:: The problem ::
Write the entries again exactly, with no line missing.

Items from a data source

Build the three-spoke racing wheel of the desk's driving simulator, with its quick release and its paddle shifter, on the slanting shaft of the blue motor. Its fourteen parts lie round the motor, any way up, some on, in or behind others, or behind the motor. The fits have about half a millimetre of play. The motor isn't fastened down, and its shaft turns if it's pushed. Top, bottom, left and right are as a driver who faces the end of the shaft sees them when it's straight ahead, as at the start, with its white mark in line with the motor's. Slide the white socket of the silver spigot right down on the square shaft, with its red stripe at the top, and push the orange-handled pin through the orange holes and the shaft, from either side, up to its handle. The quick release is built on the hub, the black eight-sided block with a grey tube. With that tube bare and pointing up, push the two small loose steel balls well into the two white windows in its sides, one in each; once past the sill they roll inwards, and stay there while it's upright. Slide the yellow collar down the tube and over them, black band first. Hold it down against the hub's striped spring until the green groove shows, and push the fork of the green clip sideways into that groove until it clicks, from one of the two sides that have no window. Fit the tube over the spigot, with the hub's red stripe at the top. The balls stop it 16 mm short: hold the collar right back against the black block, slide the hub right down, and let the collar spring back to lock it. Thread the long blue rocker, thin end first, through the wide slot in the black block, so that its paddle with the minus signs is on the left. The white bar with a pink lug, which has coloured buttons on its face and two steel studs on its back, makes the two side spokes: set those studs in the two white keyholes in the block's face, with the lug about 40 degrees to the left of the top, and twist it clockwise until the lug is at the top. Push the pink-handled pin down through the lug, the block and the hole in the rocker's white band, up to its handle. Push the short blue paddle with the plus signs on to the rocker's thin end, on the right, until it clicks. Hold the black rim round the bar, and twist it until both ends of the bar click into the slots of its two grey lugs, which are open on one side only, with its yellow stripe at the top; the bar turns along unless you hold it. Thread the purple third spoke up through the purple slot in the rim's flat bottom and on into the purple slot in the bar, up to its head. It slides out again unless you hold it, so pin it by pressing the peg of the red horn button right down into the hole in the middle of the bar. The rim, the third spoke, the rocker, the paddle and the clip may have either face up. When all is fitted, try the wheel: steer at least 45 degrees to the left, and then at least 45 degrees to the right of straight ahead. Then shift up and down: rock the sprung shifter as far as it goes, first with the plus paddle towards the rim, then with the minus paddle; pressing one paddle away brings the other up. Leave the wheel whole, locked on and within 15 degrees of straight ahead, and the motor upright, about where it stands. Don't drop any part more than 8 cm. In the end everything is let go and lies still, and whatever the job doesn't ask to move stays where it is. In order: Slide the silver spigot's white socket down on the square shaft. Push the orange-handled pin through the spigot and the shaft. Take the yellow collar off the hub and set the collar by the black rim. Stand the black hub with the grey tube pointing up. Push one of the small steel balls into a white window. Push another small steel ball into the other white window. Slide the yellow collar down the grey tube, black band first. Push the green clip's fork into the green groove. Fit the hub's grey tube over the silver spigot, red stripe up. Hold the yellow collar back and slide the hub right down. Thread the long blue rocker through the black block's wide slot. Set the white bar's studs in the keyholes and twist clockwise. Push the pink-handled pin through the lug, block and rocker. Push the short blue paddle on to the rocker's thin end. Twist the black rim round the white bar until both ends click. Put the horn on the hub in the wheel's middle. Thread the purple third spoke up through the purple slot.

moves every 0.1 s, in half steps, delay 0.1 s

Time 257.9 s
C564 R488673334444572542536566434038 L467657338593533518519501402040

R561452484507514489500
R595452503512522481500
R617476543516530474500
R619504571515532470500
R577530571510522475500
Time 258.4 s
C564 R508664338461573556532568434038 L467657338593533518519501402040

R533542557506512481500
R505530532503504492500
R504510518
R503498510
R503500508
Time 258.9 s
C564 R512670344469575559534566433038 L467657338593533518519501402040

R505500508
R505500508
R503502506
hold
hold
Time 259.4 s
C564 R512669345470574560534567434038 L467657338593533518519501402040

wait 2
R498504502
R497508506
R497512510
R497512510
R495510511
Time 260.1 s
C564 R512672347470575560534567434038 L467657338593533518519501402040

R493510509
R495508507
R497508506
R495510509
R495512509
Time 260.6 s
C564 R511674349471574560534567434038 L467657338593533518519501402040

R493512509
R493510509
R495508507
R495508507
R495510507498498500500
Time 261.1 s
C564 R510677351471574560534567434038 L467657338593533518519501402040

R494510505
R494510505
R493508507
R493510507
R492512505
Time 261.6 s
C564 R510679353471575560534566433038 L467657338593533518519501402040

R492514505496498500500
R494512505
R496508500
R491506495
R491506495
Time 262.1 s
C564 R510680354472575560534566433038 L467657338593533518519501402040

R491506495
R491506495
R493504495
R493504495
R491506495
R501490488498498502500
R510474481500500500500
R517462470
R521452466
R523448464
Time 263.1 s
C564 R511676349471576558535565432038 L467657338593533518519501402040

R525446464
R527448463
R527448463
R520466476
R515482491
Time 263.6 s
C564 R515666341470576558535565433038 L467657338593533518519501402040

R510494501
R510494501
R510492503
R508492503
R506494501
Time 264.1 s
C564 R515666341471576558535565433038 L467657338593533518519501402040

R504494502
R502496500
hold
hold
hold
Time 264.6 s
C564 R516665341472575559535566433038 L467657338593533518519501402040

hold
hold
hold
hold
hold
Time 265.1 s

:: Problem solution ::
Build the three-spoke racing wheel of the desk's driving simulator, with its quick release and its paddle shifter, on the slanting shaft of the blue motor. Its fourteen parts lie round the motor, any way up, some on, in or behind others, or behind the motor. The fits have about half a millimetre of play. The motor isn't fastened down, and its shaft turns if it's pushed. Top, bottom, left and right are as a driver who faces the end of the shaft sees them when it's straight ahead, as at the start, with its white mark in line with the motor's. Slide the white socket of the silver spigot right down on the square shaft, with its red stripe at the top, and push the orange-handled pin through the orange holes and the shaft, from either side, up to its handle. The quick release is built on the hub, the black eight-sided block with a grey tube. With that tube bare and pointing up, push the two small loose steel balls well into the two white windows in its sides, one in each; once past the sill they roll inwards, and stay there while it's upright. Slide the yellow collar down the tube and over them, black band first. Hold it down against the hub's striped spring until the green groove shows, and push the fork of the green clip sideways into that groove until it clicks, from one of the two sides that have no window. Fit the tube over the spigot, with the hub's red stripe at the top. The balls stop it 16 mm short: hold the collar right back against the black block, slide the hub right down, and let the collar spring back to lock it. Thread the long blue rocker, thin end first, through the wide slot in the black block, so that its paddle with the minus signs is on the left. The white bar with a pink lug, which has coloured buttons on its face and two steel studs on its back, makes the two side spokes: set those studs in the two white keyholes in the block's face, with the lug about 40 degrees to the left of the top, and twist it clockwise until the lug is at the top. Push the pink-handled pin down through the lug, the block and the hole in the rocker's white band, up to its handle. Push the short blue paddle with the plus signs on to the rocker's thin end, on the right, until it clicks. Hold the black rim round the bar, and twist it until both ends of the bar click into the slots of its two grey lugs, which are open on one side only, with its yellow stripe at the top; the bar turns along unless you hold it. Thread the purple third spoke up through the purple slot in the rim's flat bottom and on into the purple slot in the bar, up to its head. It slides out again unless you hold it, so pin it by pressing the peg of the red horn button right down into the hole in the middle of the bar. The rim, the third spoke, the rocker, the paddle and the clip may have either face up. When all is fitted, try the wheel: steer at least 45 degrees to the left, and then at least 45 degrees to the right of straight ahead. Then shift up and down: rock the sprung shifter as far as it goes, first with the plus paddle towards the rim, then with the minus paddle; pressing one paddle away brings the other up. Leave the wheel whole, locked on and within 15 degrees of straight ahead, and the motor upright, about where it stands. Don't drop any part more than 8 cm. In the end everything is let go and lies still, and whatever the job doesn't ask to move stays where it is. In order: Slide the silver spigot's white socket down on the square shaft. Push the orange-handled pin through the spigot and the shaft. Take the yellow collar off the hub and set the collar by the black rim. Stand the black hub with the grey tube pointing up. Push one of the small steel balls into a white window. Push another small steel ball into the other white window. Slide the yellow collar down the grey tube, black band first. Push the green clip's fork into the green groove. Fit the hub's grey tube over the silver spigot, red stripe up. Hold the yellow collar back and slide the hub right down. Thread the long blue rocker through the black block's wide slot. Set the white bar's studs in the keyholes and twist clockwise. Push the pink-handled pin through the lug, block and rocker. Push the short blue paddle on to the rocker's thin end. Twist the black rim round the white bar until both ends click. Put the horn on the hub in the wheel's middle. Thread the purple third spoke up through the purple slot.

moves every 0.1 s, in half steps, delay 0.1 s

Time 257.9 s
C564 R488673334444572542536566434038 L467657338593533518519501402040

R561452484507514489500
R595452503512522481500
R617476543516530474500
R619504571515532470500
R577530571510522475500
Time 258.4 s
C564 R508664338461573556532568434038 L467657338593533518519501402040

R533542557506512481500
R505530532503504492500
R504510518
R503498510
R503500508
Time 258.9 s
C564 R512670344469575559534566433038 L467657338593533518519501402040

R505500508
R505500508
R503502506
hold
hold
Time 259.4 s
C564 R512669345470574560534567434038 L467657338593533518519501402040

wait 2
R498504502
R497508506
R497512510
R497512510
R495510511
Time 260.1 s
C564 R512672347470575560534567434038 L467657338593533518519501402040

R493510509
R495508507
R497508506
R495510509
R495512509
Time 260.6 s
C564 R511674349471574560534567434038 L467657338593533518519501402040

R493512509
R493510509
R495508507
R495508507
R495510507498498500500
Time 261.1 s
C564 R510677351471574560534567434038 L467657338593533518519501402040

R494510505
R494510505
R493508507
R493510507
R492512505
Time 261.6 s
C564 R510679353471575560534566433038 L467657338593533518519501402040

R492514505496498500500
R494512505
R496508500
R491506495
R491506495
Time 262.1 s
C564 R510680354472575560534566433038 L467657338593533518519501402040

R491506495
R491506495
R493504495
R493504495
R491506495
R501490488498498502500
R510474481500500500500
R517462470
R521452466
R523448464
Time 263.1 s
C564 R511676349471576558535565432038 L467657338593533518519501402040

R525446464
R527448463
R527448463
R520466476
R515482491
Time 263.6 s
C564 R515666341470576558535565433038 L467657338593533518519501402040

R510494501
R510494501
R510492503
R508492503
R506494501
Time 264.1 s
C564 R515666341471576558535565433038 L467657338593533518519501402040

R504494502
R502496500
hold
hold
hold
Time 264.6 s
C564 R516665341472575559535566433038 L467657338593533518519501402040

hold
hold
hold
hold
hold
Time 265.1 s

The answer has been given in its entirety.